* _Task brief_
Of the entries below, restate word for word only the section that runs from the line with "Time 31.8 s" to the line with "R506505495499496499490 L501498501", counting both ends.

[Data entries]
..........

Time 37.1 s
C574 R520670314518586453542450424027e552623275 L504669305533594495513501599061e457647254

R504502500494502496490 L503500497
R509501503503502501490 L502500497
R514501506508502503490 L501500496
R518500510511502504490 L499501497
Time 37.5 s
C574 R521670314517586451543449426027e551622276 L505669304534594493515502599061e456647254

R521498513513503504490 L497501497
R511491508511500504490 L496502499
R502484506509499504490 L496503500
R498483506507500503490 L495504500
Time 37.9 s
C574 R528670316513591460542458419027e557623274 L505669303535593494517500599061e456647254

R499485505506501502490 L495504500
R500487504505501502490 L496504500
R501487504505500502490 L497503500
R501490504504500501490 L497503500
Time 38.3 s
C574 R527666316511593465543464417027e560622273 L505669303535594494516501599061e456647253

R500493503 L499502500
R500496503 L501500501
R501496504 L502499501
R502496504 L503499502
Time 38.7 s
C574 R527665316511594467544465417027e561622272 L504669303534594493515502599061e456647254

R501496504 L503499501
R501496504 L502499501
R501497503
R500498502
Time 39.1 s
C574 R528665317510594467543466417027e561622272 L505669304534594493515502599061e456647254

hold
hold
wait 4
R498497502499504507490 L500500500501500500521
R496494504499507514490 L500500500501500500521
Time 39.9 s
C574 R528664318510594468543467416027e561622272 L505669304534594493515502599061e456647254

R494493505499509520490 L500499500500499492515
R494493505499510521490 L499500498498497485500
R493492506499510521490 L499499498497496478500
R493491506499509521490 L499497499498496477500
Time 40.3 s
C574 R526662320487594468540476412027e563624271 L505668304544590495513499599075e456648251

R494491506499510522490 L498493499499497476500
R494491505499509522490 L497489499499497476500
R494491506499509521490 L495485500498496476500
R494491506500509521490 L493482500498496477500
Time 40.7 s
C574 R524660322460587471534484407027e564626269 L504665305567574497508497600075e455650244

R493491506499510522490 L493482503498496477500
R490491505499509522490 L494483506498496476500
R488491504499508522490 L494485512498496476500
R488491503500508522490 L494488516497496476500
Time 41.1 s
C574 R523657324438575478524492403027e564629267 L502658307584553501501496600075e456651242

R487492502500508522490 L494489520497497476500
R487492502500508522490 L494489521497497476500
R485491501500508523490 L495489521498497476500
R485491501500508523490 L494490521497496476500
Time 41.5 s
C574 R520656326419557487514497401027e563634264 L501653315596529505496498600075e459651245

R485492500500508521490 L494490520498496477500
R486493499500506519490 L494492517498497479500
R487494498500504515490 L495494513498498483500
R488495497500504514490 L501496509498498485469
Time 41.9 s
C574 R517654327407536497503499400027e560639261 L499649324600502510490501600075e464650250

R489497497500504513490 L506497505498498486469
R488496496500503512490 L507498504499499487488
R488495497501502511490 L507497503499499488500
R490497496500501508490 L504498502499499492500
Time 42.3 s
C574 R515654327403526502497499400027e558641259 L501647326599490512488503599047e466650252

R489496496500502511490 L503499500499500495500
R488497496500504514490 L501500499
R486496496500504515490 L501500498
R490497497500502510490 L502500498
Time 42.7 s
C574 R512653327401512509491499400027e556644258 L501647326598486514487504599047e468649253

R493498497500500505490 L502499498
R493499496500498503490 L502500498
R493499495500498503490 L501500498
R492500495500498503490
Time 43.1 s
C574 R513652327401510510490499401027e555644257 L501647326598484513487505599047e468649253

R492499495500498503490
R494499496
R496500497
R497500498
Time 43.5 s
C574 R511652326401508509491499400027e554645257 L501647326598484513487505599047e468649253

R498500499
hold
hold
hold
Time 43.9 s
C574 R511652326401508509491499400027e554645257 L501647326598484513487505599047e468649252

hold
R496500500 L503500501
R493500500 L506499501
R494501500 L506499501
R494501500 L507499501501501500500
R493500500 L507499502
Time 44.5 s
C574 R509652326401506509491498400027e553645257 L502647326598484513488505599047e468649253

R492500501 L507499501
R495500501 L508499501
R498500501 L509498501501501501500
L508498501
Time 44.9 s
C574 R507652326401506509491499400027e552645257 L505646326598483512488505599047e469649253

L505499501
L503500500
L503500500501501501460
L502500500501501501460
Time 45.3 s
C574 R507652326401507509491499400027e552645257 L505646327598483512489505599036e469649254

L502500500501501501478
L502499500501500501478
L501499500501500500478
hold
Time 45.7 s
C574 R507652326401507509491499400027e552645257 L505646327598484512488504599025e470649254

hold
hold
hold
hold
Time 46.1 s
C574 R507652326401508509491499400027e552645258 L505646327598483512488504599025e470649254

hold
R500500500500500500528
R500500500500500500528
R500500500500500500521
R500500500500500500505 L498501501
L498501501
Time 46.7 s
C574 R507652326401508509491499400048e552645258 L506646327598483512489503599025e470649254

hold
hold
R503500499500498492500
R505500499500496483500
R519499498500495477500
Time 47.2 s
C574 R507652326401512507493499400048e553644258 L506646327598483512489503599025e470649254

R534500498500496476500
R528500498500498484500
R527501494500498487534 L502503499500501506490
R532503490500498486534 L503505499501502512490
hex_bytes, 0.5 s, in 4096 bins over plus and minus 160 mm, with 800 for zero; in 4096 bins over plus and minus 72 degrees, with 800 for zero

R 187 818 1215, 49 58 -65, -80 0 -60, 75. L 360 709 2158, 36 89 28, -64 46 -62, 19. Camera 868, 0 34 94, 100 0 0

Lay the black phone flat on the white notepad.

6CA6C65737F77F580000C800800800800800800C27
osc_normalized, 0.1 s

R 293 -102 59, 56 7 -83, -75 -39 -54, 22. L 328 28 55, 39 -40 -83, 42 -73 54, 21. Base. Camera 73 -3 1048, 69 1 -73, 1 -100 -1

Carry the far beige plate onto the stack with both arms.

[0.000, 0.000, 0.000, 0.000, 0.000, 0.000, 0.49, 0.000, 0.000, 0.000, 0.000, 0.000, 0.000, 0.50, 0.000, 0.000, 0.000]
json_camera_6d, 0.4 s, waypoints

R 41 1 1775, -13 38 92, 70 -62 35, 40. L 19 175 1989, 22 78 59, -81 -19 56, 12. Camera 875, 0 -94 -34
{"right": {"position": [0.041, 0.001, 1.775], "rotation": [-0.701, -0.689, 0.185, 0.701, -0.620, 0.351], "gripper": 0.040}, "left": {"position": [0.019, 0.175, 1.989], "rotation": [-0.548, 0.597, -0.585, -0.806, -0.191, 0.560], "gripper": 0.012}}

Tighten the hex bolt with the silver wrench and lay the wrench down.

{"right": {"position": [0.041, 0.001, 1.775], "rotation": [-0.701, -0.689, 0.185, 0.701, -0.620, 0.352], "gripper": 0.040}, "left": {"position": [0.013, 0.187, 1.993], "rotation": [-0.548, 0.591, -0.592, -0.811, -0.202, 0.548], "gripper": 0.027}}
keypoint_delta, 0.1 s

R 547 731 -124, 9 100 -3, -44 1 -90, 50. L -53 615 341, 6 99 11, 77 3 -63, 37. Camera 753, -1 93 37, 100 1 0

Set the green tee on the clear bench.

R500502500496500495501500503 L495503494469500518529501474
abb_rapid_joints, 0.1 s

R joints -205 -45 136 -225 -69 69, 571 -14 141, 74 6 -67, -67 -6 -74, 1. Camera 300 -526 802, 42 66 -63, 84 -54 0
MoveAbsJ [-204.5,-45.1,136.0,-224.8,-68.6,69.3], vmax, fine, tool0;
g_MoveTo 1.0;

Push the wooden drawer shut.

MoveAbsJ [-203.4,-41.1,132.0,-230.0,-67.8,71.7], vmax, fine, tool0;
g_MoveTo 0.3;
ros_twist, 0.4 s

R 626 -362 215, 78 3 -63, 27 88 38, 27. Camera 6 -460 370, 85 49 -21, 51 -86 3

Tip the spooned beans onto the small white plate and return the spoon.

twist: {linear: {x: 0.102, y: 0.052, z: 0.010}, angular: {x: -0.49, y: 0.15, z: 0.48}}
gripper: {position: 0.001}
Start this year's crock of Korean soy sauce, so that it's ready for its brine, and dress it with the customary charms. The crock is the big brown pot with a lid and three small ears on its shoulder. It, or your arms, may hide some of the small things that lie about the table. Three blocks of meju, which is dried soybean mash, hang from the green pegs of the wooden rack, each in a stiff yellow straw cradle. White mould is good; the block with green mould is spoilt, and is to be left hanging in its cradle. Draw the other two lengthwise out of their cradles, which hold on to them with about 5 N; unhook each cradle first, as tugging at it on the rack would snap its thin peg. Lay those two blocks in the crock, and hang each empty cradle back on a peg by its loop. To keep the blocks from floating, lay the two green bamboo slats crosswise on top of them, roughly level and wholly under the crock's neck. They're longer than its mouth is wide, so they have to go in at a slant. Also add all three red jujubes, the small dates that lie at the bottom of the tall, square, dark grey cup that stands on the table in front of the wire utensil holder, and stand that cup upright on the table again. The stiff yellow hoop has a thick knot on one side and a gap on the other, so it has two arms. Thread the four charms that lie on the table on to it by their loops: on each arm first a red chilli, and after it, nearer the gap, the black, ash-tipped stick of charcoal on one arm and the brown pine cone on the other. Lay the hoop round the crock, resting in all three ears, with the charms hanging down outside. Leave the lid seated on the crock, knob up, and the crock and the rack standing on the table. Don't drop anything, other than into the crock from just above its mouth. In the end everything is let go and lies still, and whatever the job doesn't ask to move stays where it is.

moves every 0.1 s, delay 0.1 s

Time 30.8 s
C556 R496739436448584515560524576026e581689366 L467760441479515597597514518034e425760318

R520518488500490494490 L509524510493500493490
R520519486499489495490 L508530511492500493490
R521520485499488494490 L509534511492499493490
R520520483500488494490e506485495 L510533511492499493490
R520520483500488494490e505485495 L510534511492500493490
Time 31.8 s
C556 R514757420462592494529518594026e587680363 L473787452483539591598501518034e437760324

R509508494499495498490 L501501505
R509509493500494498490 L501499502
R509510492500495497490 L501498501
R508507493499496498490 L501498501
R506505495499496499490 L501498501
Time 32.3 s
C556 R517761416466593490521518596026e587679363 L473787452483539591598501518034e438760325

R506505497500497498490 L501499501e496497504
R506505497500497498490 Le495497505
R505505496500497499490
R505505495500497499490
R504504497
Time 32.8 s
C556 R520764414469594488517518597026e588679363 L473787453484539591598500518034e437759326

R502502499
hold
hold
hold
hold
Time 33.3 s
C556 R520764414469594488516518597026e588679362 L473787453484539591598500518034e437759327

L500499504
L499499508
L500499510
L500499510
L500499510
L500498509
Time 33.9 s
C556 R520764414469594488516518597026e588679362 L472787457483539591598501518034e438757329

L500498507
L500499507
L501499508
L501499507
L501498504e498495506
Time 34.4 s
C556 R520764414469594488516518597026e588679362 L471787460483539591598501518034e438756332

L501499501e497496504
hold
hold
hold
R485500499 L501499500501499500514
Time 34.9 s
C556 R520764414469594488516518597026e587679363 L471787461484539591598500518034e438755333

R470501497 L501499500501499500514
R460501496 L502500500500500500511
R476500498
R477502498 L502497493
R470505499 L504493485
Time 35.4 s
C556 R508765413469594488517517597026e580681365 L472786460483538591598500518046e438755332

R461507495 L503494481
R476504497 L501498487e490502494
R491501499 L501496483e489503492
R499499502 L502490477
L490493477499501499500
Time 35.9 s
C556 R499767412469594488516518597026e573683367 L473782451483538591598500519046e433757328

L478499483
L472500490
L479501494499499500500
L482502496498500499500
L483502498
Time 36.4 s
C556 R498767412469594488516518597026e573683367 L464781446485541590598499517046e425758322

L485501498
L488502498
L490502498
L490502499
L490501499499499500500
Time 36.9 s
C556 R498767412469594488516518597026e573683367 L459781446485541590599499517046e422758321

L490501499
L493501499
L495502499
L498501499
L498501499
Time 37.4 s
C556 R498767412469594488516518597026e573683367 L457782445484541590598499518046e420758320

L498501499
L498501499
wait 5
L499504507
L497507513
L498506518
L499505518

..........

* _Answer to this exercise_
Time 31.8 s
C556 R514757420462592494529518594026e587680363 L473787452483539591598501518034e437760324

R509508494499495498490 L501501505
R509509493500494498490 L501499502
R509510492500495497490 L501498501
R508507493499496498490 L501498501
R506505495499496499490 L501498501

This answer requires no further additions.